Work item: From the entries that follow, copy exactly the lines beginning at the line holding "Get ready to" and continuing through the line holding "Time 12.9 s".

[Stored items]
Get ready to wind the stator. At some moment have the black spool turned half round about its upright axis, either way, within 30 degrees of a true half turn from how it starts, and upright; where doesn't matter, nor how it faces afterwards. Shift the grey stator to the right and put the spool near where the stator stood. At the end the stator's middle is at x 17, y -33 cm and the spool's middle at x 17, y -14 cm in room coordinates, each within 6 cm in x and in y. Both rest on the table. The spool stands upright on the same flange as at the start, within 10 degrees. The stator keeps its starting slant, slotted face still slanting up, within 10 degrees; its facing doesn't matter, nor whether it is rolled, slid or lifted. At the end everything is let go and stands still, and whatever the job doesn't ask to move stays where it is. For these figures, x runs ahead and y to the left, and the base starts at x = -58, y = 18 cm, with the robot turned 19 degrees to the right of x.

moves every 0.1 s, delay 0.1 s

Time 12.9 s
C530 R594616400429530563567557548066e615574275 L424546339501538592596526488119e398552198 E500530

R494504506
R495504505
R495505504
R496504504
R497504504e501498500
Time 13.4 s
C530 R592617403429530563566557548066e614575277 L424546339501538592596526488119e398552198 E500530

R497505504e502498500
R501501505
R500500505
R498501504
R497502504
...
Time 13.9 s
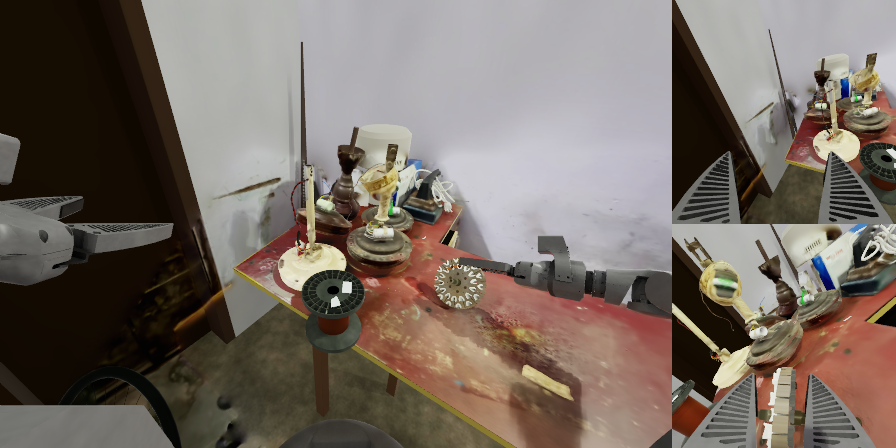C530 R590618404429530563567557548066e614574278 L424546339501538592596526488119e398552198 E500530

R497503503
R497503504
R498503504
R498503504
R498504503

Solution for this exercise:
Get ready to wind the stator. At some moment have the black spool turned half round about its upright axis, either way, within 30 degrees of a true half turn from how it starts, and upright; where doesn't matter, nor how it faces afterwards. Shift the grey stator to the right and put the spool near where the stator stood. At the end the stator's middle is at x 17, y -33 cm and the spool's middle at x 17, y -14 cm in room coordinates, each within 6 cm in x and in y. Both rest on the table. The spool stands upright on the same flange as at the start, within 10 degrees. The stator keeps its starting slant, slotted face still slanting up, within 10 degrees; its facing doesn't matter, nor whether it is rolled, slid or lifted. At the end everything is let go and stands still, and whatever the job doesn't ask to move stays where it is. For these figures, x runs ahead and y to the left, and the base starts at x = -58, y = 18 cm, with the robot turned 19 degrees to the right of x.

moves every 0.1 s, delay 0.1 s

Time 12.9 s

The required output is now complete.